Centralföreningen för Gymnastik- och Idrottssällskapen i Göteborg (The Central Organisation for Gymnastics and Sports Societies in Gothenburg), also shortened to just Centralföreningen, is a Swedish sports organisation founded in 1895. It was founded to support and organise the sports clubs in Gothenburg, but later turned to arranging sports events.

==History==
Centralföreningen was founded on 16 January 1895 in Gothenburg, initiated by sports pioneer Wilhelm Friberg, as a consequence of a number of meetings held by sports administrators in Gothenburg between 1893 and 1895. It was the first sports umbrella organisation intended to support cooperation between the various Gothenburg sports organisations and clubs. The organisation was the de facto district sports federation for Gothenburg until the Swedish Sports Confederation centralised the district federations in 1906, and Centralföreningen was superseded by Göteborgs Distrikts Idrottsförbund.

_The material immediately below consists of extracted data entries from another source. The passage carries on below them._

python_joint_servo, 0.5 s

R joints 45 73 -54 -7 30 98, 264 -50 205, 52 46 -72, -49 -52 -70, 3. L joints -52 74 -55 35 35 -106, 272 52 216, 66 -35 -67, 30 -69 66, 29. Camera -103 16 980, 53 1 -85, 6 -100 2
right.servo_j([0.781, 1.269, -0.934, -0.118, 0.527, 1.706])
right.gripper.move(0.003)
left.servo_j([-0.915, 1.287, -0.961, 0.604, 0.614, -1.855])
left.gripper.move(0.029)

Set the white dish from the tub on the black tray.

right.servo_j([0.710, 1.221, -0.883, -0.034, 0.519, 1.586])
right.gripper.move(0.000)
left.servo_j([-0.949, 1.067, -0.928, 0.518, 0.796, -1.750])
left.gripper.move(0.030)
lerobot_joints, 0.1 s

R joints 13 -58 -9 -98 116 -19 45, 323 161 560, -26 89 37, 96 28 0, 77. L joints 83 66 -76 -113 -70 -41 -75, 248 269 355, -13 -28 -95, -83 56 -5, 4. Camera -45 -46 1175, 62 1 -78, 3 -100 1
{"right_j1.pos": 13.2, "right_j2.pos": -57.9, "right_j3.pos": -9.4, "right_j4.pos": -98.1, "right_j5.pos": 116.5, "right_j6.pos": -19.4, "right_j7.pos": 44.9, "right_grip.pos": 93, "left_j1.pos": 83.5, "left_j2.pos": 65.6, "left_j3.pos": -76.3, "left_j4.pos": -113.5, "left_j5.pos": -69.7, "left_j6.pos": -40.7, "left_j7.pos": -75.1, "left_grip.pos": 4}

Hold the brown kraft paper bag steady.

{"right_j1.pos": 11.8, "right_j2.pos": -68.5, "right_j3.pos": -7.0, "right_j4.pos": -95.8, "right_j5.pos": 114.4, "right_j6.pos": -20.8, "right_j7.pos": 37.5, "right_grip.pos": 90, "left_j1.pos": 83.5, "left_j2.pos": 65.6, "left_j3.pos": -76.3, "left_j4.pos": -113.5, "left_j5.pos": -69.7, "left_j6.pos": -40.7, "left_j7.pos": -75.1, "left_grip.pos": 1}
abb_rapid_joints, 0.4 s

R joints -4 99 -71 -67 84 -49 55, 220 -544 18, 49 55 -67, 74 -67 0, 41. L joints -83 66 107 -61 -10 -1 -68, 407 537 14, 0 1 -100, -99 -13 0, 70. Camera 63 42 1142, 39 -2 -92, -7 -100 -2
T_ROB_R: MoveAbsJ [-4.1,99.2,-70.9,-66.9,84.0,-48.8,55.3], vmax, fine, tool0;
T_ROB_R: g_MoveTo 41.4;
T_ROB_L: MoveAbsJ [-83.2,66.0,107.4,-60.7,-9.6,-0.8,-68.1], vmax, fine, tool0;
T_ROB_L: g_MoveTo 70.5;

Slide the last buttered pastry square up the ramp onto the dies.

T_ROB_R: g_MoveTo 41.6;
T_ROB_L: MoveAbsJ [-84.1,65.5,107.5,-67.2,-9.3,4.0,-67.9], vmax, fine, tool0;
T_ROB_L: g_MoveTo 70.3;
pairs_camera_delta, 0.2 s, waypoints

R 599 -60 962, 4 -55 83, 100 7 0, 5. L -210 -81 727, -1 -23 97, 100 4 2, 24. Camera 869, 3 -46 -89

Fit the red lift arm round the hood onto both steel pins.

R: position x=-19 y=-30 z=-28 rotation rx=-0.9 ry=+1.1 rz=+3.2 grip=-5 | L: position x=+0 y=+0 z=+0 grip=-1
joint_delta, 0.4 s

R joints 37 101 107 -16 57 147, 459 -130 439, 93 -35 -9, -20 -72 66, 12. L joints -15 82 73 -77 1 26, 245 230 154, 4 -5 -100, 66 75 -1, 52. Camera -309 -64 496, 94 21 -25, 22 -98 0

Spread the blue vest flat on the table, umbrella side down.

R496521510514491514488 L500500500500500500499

After the turn of the century, the organisation focused its efforts on arranging sports events.

==Events and awards==
The first sports event was arranged in 1901, with competitions in cycling, a mile run, 1500 metres and high jump. From 1907 until the 1920s, Centralföreningen also organised a yearly championship in athletics and other sports such as football, wrestling, and tennis. The football championships continued until 1957 under the auspices of the organisation, and was long considered a prestigious event. The long-distance foot race Kungsbackaloppet was first organised in 1898, and is the second oldest long-distance race in the world, behind the Boston Marathon. The original race distance between Kungsbacka and Gothenburg was 27 km, but has now been shortened to half marathon length. Centralföreningen was the main organiser of the race until 1976, but handed over the responsibility in full to athletics club Solvikingarna in 1978.

A medal of merit awarded to sports leaders in Gothenburg was introduced in 1914, awardees include Wilhelm Friberg (1915), Carl Linde (1939), and Sven Rydell (1953).